New research released Thursday by Prudential Financial showed that most African-Americans had a greater sense of advancement and optimism about their financial situations than the general population.
At the same time, the research found gaps in long-term retirement planning that could hinder their ability to build wealth.
The study also found strong interest among African-Americans in working with financial professionals, and ways advisors could act on this interest.
For the study, GfK in the spring polled 1,043 Americans who identified as African-American or black and 556 general population Americans, all aged 25 to 70. Among the respondents, 149 identified themselves as veterans of the U.S. military, 214 were caregivers for another person and 216 had a household income of $150,000 or more.
Fifty-six percent of African Americans surveyed said they were better off than they were five years ago, and better off than their parents were at their age.
Respondents were optimistic that financial gains would continue to build: 58% expected the next generation of their family to have a better financial situation than their own, compared with only 46% of the general population.
Fifty-two percent of African-Americans said they were very well prepared to make smart financial decisions, while only 40% of the general population described themselves that way.
However, among African-Americans who expressed high levels of confidence about their financial decision making and money management skills, 51% described themselves as savers, while just 9% said they were investors.
This indicated a need to increase knowledge of and access to investments, Prudential said.
Across the board, survey respondents most often cited having enough money to maintain their current lifestyle in retirement as a top financial priority.
Among African-Americans who said they were offered an employer-sponsored retirement plan, 74% contributed to it, a robust participation rate, but significantly lower than the 85% of general population employees who reported contributing to their company plans.
Surveyed African-Americans were also less likely to say they owned financial and insurance products, many of which could help create the retirement income they had prioritized.
Not becoming a financial burden to loved ones was a top-three priority for survey takers—an interesting priority, Prudential said, given that approximately 20% of the general population reported being a caregiver for a loved one.
Sixty-three percent of African American and 62% of general population caregiver respondents said they provided some or all financial support to those they tended to, and a quarter provided all of the support for their loved ones.
However, African American respondents invested an average 20.7 hours a week in their caregiving commitments, compared with 14.6 hours among the general population.
Thirty-nine percent of African-American veterans surveyed said they were exposed to a good education about financial topics once they transitioned into civilian life.
The survey found that although 71% of African-American veterans felt very well prepared to make financial decisions and had a positive outlook on their financial situation, only 38% used the Veteran Service organization as a financial resource.
Family was a top source of financial information, signifying, Prudential said, that additional opportunities exist for informing veterans about the use of financial education opportunities and encouraging their participation.
Engagement with Financial Advisors
The study found that African-Americans’ engagement with financial professionals was relatively low, but opportunities existed to engage further with the community.

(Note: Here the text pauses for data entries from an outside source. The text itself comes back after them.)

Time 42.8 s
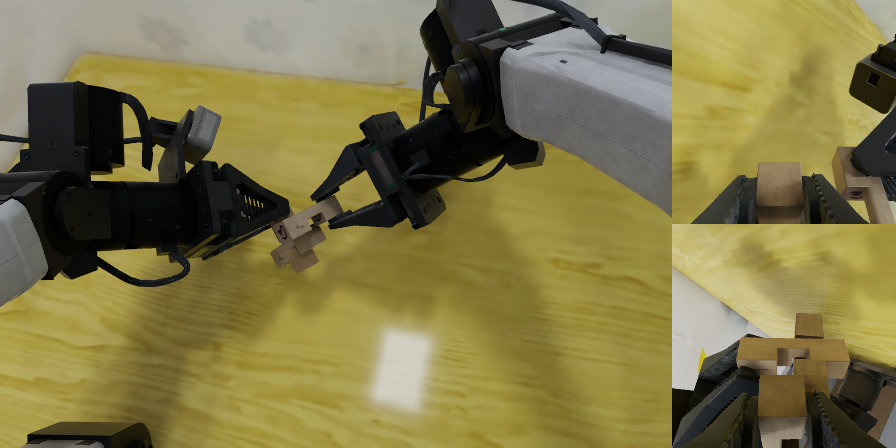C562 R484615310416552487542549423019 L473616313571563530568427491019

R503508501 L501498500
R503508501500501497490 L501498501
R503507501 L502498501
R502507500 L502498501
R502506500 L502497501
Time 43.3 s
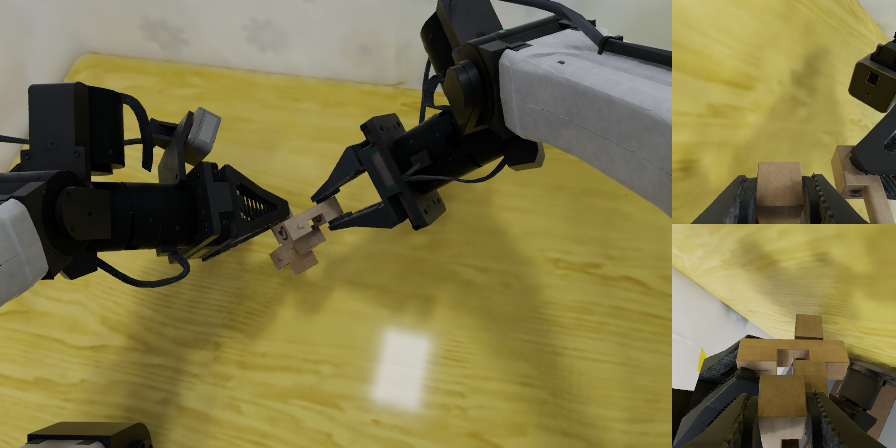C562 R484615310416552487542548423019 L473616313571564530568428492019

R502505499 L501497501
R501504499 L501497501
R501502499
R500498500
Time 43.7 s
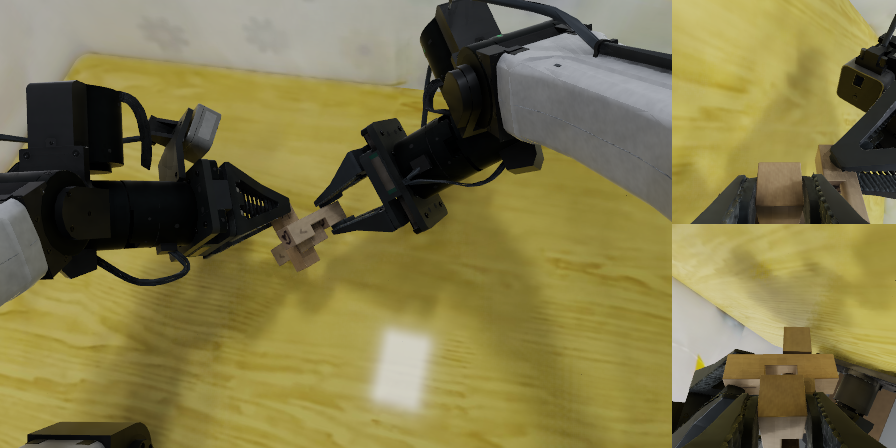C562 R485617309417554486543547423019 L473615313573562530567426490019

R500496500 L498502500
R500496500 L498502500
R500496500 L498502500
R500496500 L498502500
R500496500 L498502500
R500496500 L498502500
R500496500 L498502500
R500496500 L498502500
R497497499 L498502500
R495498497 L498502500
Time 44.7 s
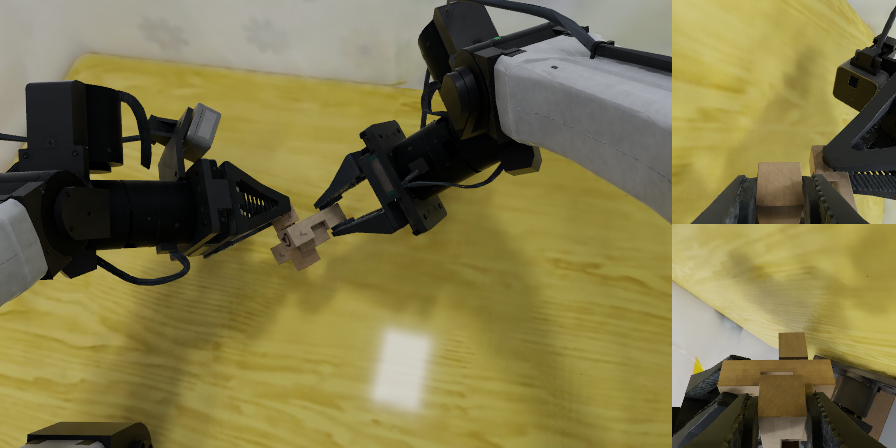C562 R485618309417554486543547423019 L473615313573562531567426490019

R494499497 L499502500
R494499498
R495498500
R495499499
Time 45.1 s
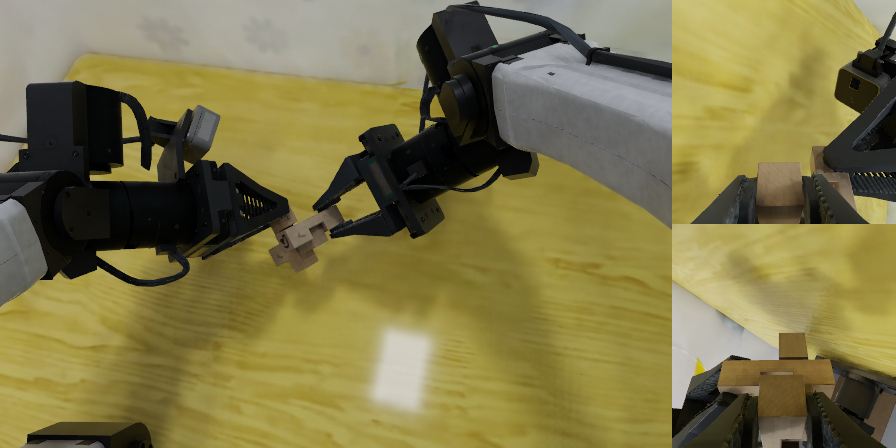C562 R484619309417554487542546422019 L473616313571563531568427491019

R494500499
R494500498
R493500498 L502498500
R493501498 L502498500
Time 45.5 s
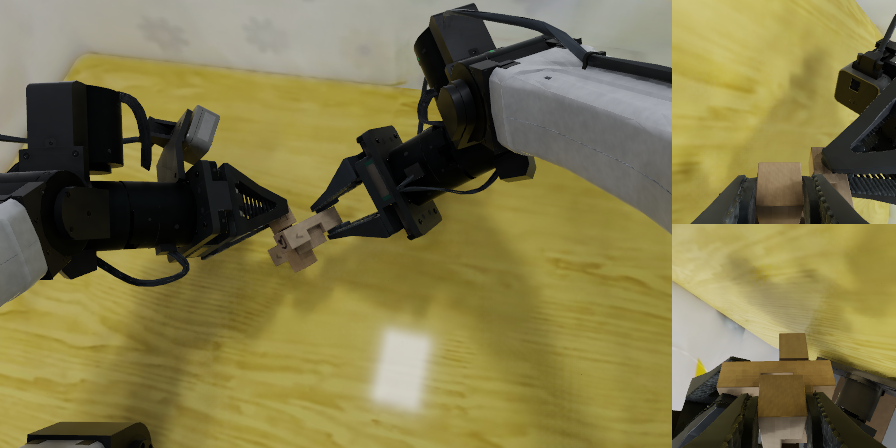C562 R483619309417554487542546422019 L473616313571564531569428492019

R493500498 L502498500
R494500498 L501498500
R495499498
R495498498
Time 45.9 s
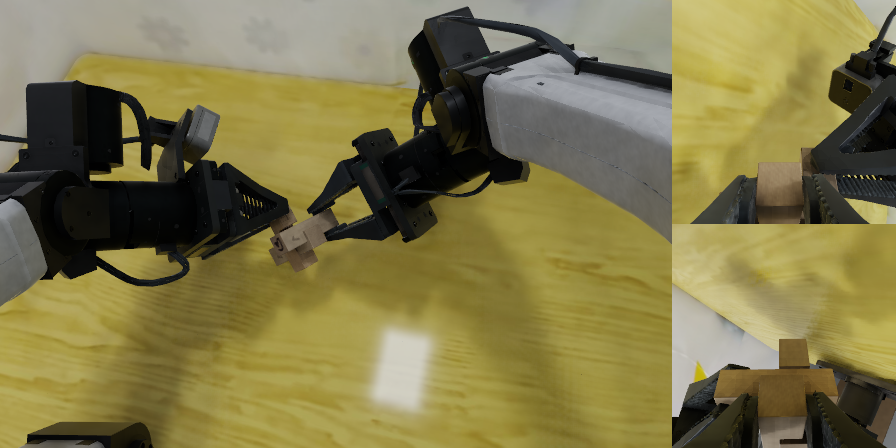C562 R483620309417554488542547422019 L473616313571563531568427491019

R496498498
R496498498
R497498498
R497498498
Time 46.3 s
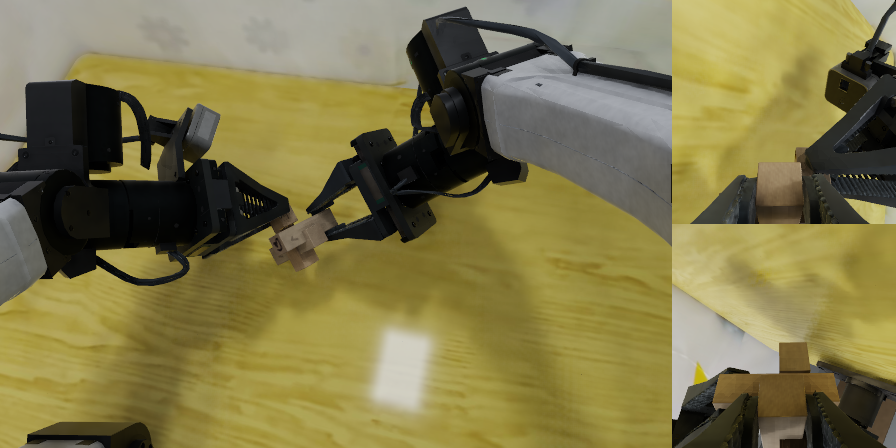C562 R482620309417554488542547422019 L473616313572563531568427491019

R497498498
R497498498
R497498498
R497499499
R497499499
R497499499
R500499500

Thirty-nine percent of African-Americans and 46% in the U.S. general population reported that they had been contacted or reached out to by a financial professional. However, only 14% of the former and 26% of the latter were currently working with an advisor.
Among respondents who did not currently have an advisor, 31% of African-American and 35% of general population respondents said they did not think they had enough assets to need professional advice.

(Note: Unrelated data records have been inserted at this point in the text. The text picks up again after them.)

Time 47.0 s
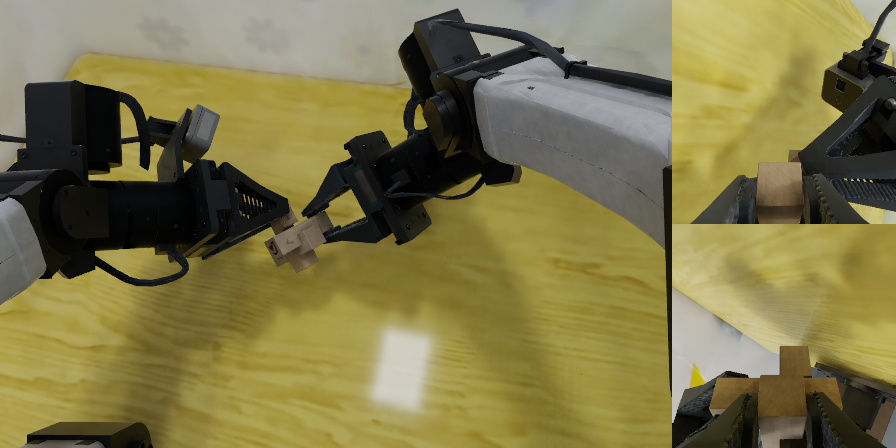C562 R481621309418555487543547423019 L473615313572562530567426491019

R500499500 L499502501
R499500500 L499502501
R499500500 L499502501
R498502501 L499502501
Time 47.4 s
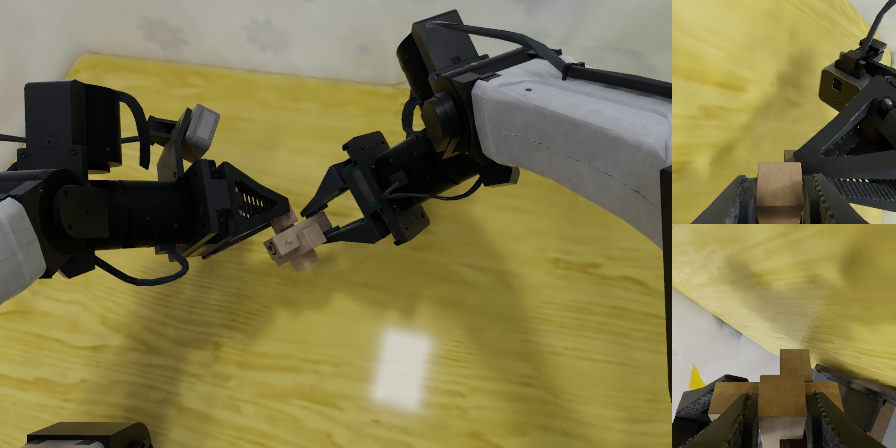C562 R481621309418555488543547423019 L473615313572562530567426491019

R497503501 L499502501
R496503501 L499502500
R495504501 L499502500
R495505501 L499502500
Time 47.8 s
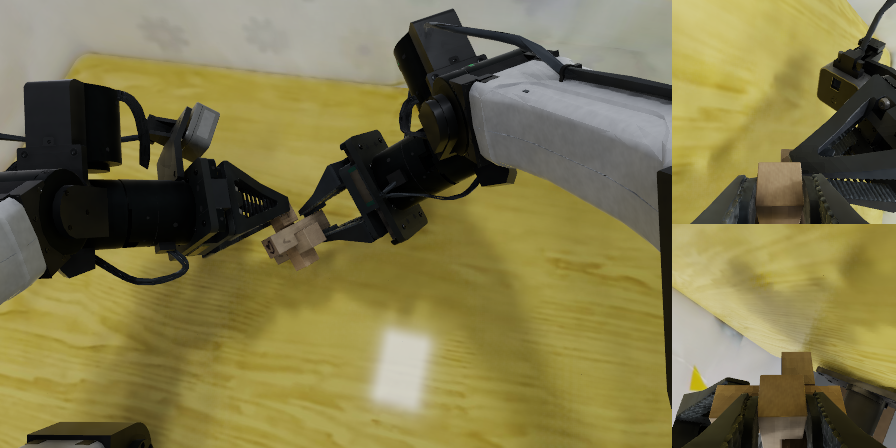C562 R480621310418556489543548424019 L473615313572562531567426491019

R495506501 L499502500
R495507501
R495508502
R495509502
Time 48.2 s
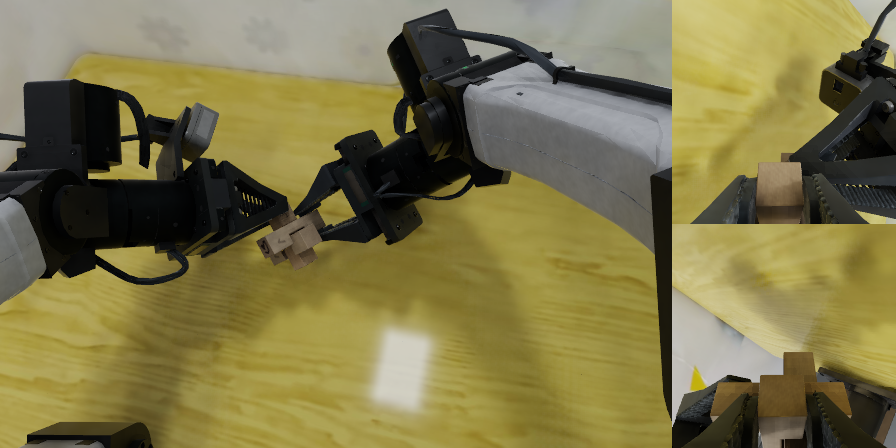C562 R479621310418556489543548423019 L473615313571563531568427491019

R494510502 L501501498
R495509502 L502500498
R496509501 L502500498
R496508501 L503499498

Other barriers to engagement were a preference to act on their own and fees they perceived as too high.
A recent study by Northwestern Mutual noted similar misperceptions about working with an advisor, and called them a “missed opportunity.”
The Prudential poll found that engagement doubled for African-Americans whose household income was $75,000 or more. One-third earning between $100,000 and $149,999 and 35% of those earning $150,000 or more worked with an advisor, a rate similar to that of the general population.

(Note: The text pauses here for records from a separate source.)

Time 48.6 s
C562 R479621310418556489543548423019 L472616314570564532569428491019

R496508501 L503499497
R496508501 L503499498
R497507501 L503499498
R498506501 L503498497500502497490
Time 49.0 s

More than eight in 10 African-American respondents said they would engage an advisor who could help them take concrete steps toward financial security, give them information appropriate for their level of financial experience and knowledge and treat them with respect.
Moreover, 48% of African-Americans surveyed, vs. 39% of the general population, said they were likelier to engage with an advisor who offered information through social media.
And 61% said they would do so if the advisor were supported by a community leader or a faith-based organization vs. 43% of the general population.